Einerseits gleicht der Fall, der am Donnerstag vor dem Landesarbeitsgericht Berlin-Brandenburg verhandelt wurde, Hunderten Fällen hier im Jahr: Eine Frau hatte ihren Arbeitgeber erfolgreich auf ein höheres Entgelt verklagt. Der aber sträubt sich und ist in die Berufung gegangen. Alltag am Arbeitsgericht. Andererseits aber hat die Geschichte der Bulgarin Dobrina D. das Zeug dazu, eine ganze Branche aufzurütteln. So wurde der Prozess auch kurzfristig in den größeren Saal 334 verlegt, Journalisten waren da und Vertreter vom Deutschen Gewerkschaftsbund (DGB).
Frau D. war im Juni 2013 als "24-Stunden-Pflegerin" nach Deutschland gekommen. Fast drei Jahre betreute sie eine über Neunzigjährige in deren Wohnung. Vermittelt worden war sie über eine Agentur mit Hauptsitz in München, angestellt jedoch bei einer Firma in Bulgarien. Der zweite Arbeitsvertrag, den sie im April 2015 abschloss, sah eine Arbeitszeit von 30 Stunden vor, dafür erhielt sie netto knapp 1000 Euro monatlich, Überstunden waren ausgeschlossen, am Wochenende sollte Frau D. frei haben. Nur, dass die alte Dame ständig auf Unterstützung angewiesen war. "Und dann soll sich die Klägerin abgrenzen gegen die Dame und sie zurückweisen?", hinterfragt die Vorsitzende Richterin Oda Hinrichs dieses Vertragskonstrukt. "Die Kammer sieht sich vor die Situation gestellt, dass hier jede Menge widersprüchliche Aussagen vorliegen."
Frau D., inzwischen zurück in Bulgarien und in Rente, verlangt, dass ihr die gesamten 24-Stunden-Tage in der Woche vergütet werden. Allein für 2015 macht das 45 000 Euro aus, abzüglich des bereits gezahlten Lohns von 6700 Euro.

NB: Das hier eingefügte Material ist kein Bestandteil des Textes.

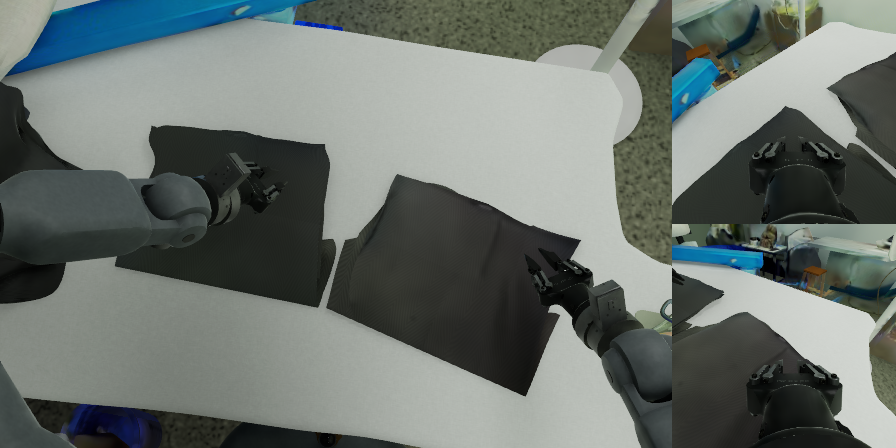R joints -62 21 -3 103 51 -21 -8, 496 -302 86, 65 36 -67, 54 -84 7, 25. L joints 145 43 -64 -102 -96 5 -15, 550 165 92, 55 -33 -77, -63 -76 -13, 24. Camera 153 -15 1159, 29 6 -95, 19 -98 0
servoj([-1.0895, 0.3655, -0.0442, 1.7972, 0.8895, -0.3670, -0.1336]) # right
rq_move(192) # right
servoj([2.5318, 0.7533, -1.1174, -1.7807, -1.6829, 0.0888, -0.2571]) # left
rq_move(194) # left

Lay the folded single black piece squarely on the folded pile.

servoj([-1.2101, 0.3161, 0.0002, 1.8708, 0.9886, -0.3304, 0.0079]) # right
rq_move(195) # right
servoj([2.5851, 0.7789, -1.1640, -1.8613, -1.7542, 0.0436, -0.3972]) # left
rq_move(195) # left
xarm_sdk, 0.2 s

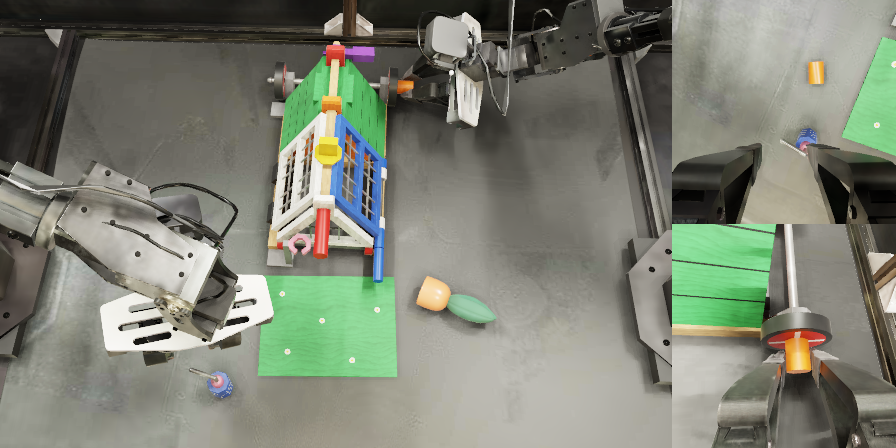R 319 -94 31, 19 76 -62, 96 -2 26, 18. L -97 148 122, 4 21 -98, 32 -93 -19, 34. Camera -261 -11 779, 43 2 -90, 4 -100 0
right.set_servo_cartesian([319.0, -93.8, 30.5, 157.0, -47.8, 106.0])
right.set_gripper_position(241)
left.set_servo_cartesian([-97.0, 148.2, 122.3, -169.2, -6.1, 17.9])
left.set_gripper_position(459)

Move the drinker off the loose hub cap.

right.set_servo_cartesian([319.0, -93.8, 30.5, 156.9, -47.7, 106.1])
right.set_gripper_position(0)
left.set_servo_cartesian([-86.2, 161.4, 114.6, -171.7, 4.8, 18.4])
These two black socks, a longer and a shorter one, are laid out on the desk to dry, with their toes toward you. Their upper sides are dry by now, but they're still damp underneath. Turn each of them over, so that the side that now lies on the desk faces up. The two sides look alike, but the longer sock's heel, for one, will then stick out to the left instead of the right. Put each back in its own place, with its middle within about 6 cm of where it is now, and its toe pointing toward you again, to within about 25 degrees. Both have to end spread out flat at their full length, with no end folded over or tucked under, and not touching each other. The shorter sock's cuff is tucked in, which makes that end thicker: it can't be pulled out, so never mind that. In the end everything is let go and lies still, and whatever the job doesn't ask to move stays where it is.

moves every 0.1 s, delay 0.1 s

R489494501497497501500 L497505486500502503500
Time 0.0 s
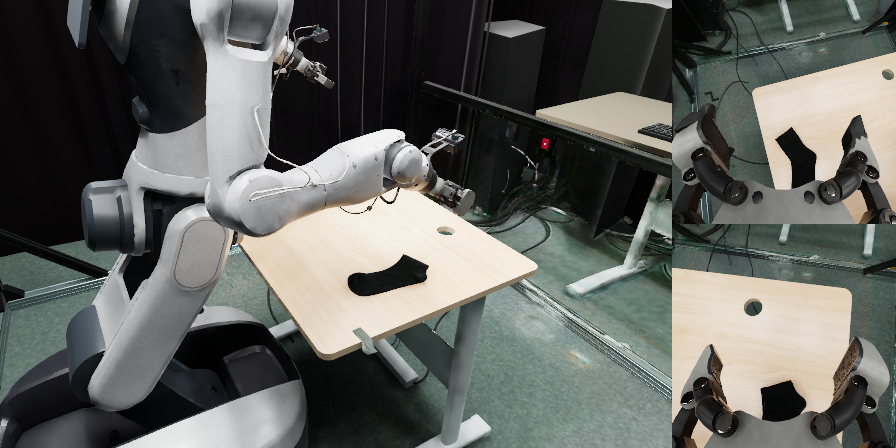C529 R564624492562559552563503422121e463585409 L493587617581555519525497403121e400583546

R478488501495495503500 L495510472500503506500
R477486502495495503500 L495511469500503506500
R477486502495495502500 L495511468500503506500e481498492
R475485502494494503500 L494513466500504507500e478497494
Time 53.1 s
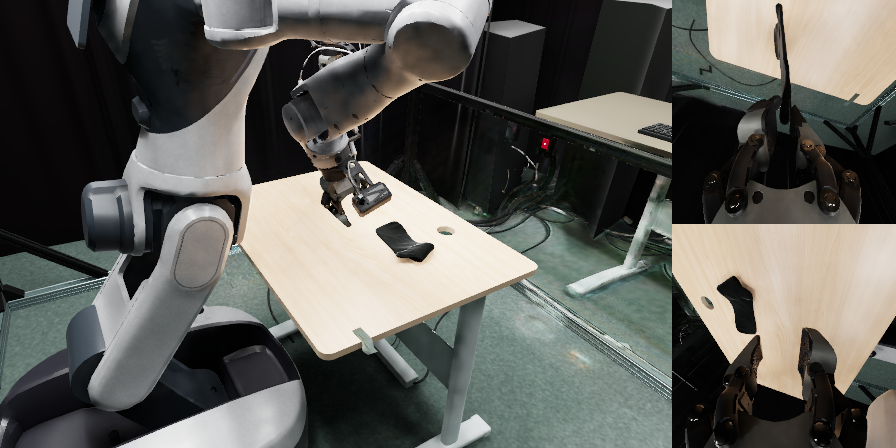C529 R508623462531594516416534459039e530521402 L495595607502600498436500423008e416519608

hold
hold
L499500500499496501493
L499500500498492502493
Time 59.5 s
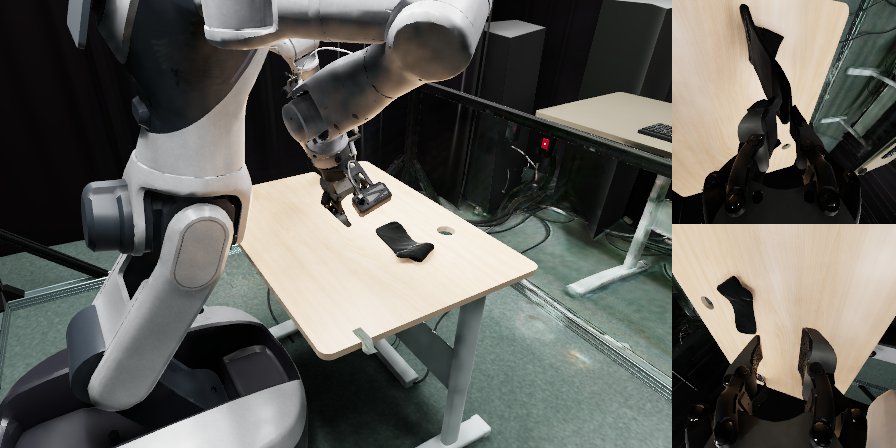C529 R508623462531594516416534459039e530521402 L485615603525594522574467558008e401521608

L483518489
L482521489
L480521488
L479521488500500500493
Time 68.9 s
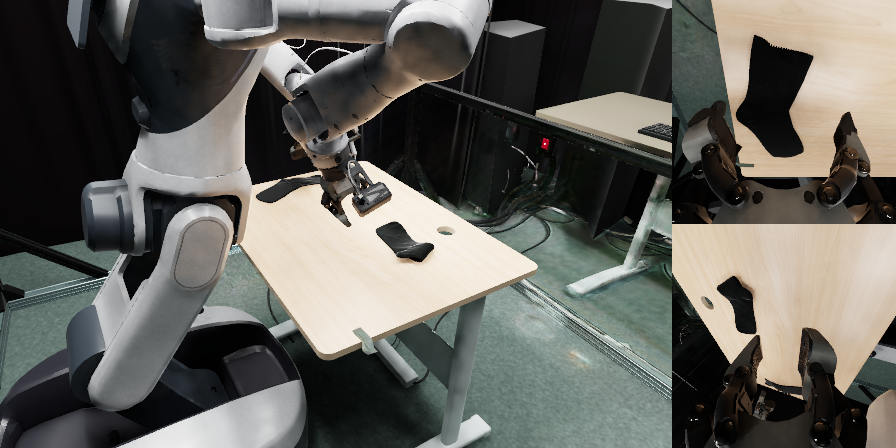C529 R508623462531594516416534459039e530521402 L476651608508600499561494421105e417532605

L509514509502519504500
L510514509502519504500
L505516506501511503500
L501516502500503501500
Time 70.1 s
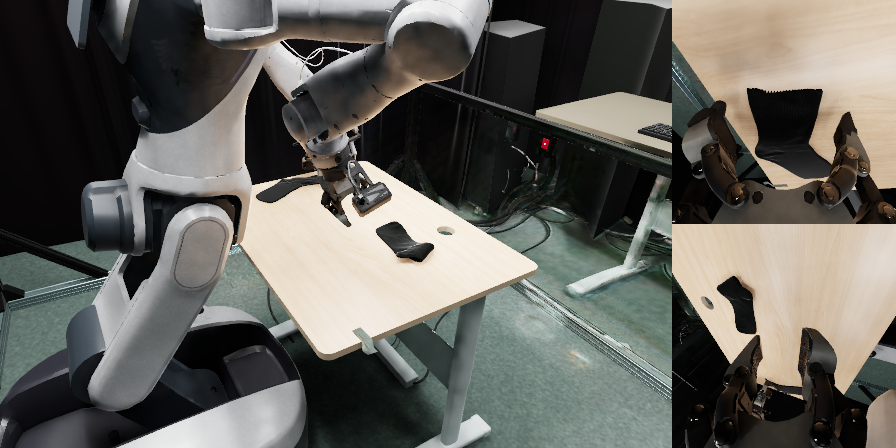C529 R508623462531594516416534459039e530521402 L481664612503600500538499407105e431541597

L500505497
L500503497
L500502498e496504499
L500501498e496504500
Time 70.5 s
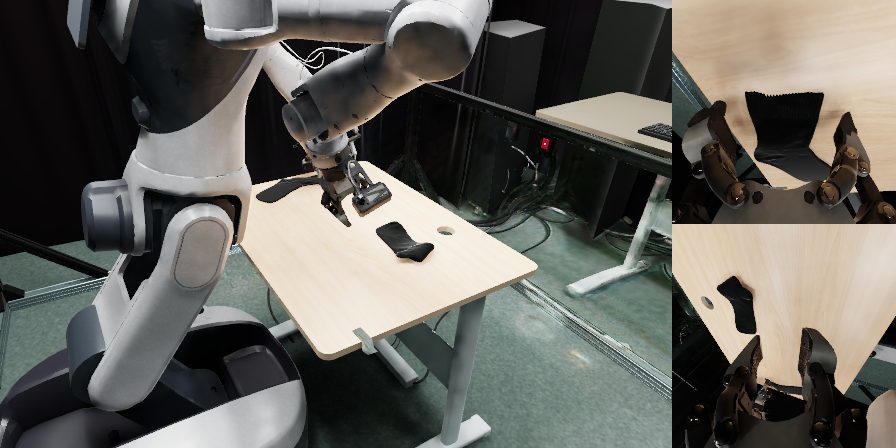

Einen ersten Prozess gewann sie mit Hilfe des DGB vor dem Arbeitsgericht Berlin. "Es wird sich zeigen, dass diese Frauen ausgebeutet werden", hofft Justyna Oblacewicz vom DGB Projekt Faire Mobilität von dem Verfahren. Zwar ist der Fall von Frau D. ein besonderer, denn die meisten 24-Stunden-Pflegerinnen kommen aus Polen und arbeiten häufig nicht mit einem Arbeitsvertrag, sondern als Selbständige. Was aber nicht heißt, dass sie besser vergütet würden. Genaue Angaben über die Zahl der 24-Stunden-Pflegerinnen in Deutschland aus Osteuropa gibt es nicht. Die Schätzungen reichen von einigen Hunderttausend bis zu einer halben Million. Doch vor Gericht traue sich kaum eine der Betroffenen, weiß Oblacewicz. "Wenn ich da jetzt wage zu klagen, bekomme ich keine Anstellung mehr", sei die Haltung. "Das Verfahren kann Auswirkungen auf die ganze Branche haben."
Doch was moralisch stimmig erscheint, kann juristisch sehr kompliziert sein. "Es ist ein Indizienprozess", stellt die Richterin klar. Für eine valides Urteil wäre es deshalb vermutlich notwendig, erst einmal Beweise zu erheben - also die Pflegerin zu befragen, die inzwischen 96-jährige Dame, die Geschäftsführung der Firma in Bulgarien und so weiter. Und weil das alles nicht einfach ist, macht Richterin Hinrichs einen Vorschlag für einen Vergleich: Statt der knapp 40 000 bekommt Frau D. 10 000 Euro. Das liege zwar deutlich unter den üblichen Vergleichsangeboten von der Hälfte einer strittigen Summe. Dafür sei der Vergleich aber erst gültig, wenn die Firma auch gezahlt habe. Denn eine Forderung aus einem Urteil aus Deutschland in Bulgarien zu vollstrecken, das könne schwierig werden. Knapp gesagt: lieber 10 000 Euro in der Hand als 40 000 in den Sternen.
Der Anwalt von Frau D. ist nach kurzer Überlegung erst mal einverstanden, der Anwalt der bulgarischen Firma jedoch hat Zweifel, ob seine Mandanten zustimmen werden: "Dieses Urteil würde in der Branche die Runde machen, davon wären dann viel mehr Firmen betroffen." Die Kontrahenten haben nun vier Wochen Zeit einen Vergleich zu finden. Sonst geht der Prozess in die nächste Runde.